LF1 encodes a novel protein of 804 amino acids. (A) Amino acid sequence of LF1. Underlined amino acid indicates location of lf1 amber stop codon. Sequence in boldface type is sufficient to rescue lf1 phenotype by transformation with p3.9NN plasmid (Figure 4). (B) Genomic sequence of the lf1 allele indicates a single-base-pair change from a G to a T leading to a premature stop codon at amino acid 87. (C) RNA blot analysis shows the 3.1-kb LF1 transcript is present in the lf1 mutant and (D) is not upregulated significantly after deflagellation. A total of 4–5 μg of poly(A) RNA was loaded per lane. P, predeflagellation. A cDNA fragment from the 3′ end of the LF1 gene was used as a probe. The same result was obtained with a probe of a cDNA fragment from the 5′ end of the LF1 gene (data not shown). A fragment of the CRY1 gene (encoding the ribosomal protein S14) was radiolabeled and used as a hybridization control for equal loading.

Figure 6.—

HA-tagged LF1 is present in the cell body and flagella. (A) Restriction map of 7.2-kb genomic plasmid showing the placement of the triple HA tag within the LF1 gene. (B) Immunoblot using an HA antibody shows four HA-tagged lf1 rescued strains (E1, G9, G12, and G12) express the HA-LF1 tagged protein, whereas an lf1 rescued strain transformed with a plasmid lacking the HA tag is not reactive to the HA antibody. (C) Immunoblot using an HA antibody indicates HA-LF1p is present in whole cells, cell bodies, and flagella. Lanes 1, 2, and 3 show protein from whole cell, cell body, and flagella (30 μg). Lanes 4 and 5 show protein from whole cells and cell bodies (2 × 10⁶).
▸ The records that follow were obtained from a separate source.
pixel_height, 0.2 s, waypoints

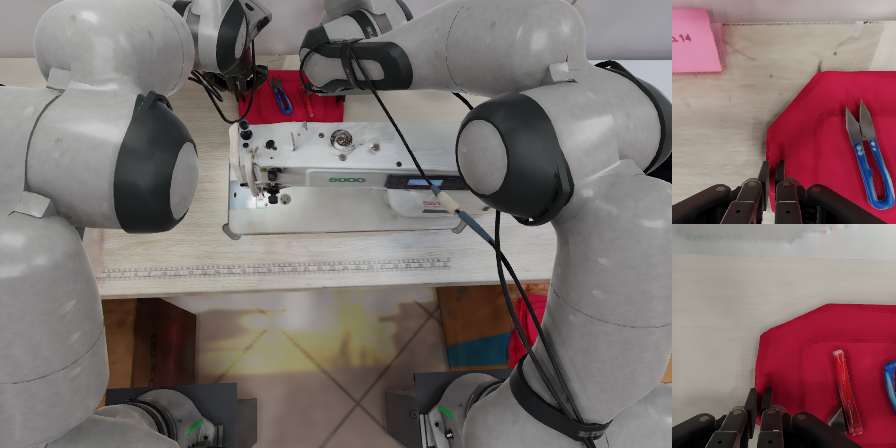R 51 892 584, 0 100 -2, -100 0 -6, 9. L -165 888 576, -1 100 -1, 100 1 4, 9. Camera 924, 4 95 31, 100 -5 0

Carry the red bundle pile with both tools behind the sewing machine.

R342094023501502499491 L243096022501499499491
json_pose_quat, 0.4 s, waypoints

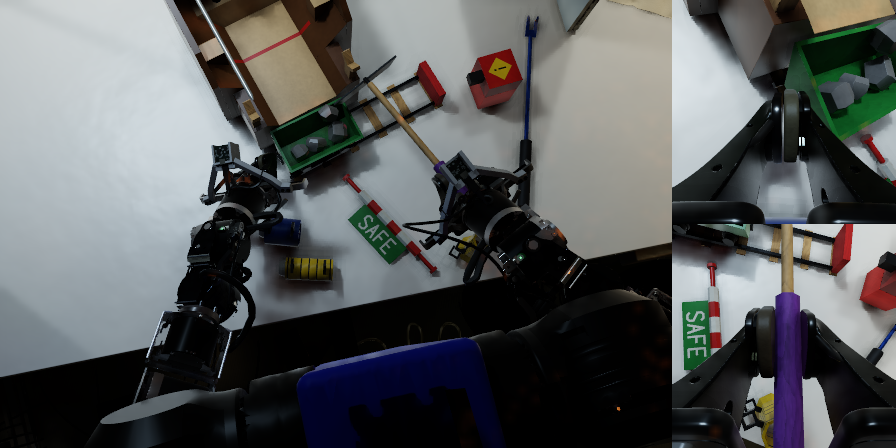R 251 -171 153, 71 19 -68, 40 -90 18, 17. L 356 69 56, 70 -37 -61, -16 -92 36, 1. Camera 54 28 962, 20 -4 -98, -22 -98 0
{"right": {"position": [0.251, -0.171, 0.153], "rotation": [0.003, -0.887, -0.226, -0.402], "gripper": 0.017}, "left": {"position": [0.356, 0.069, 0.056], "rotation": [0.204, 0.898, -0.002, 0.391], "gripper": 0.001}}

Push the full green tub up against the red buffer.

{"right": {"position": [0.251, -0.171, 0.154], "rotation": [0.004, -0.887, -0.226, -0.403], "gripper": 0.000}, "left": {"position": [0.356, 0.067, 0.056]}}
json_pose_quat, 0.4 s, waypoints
Lanes 6, 7, 8, 9, and 10 show protein from flagella isolated from 2 × 10⁶ (1×), 2 × 10⁷ (10×), 1 × 10⁸ (50×), 2 × 10⁸ (100×), and 2 × 10⁹ (1000×) cells. (D) Immunofluorescence of HA-LF1 tagged cells. Shown are phenotypically rescued strains, G2 and E1, stained with anti-HA antibody (1 and 3) and anti-tubulin antibody (2 and 4) and wild-type cells lacking the HA tag stained with anti-HA (5) and anti-tubulin (6) antibodies.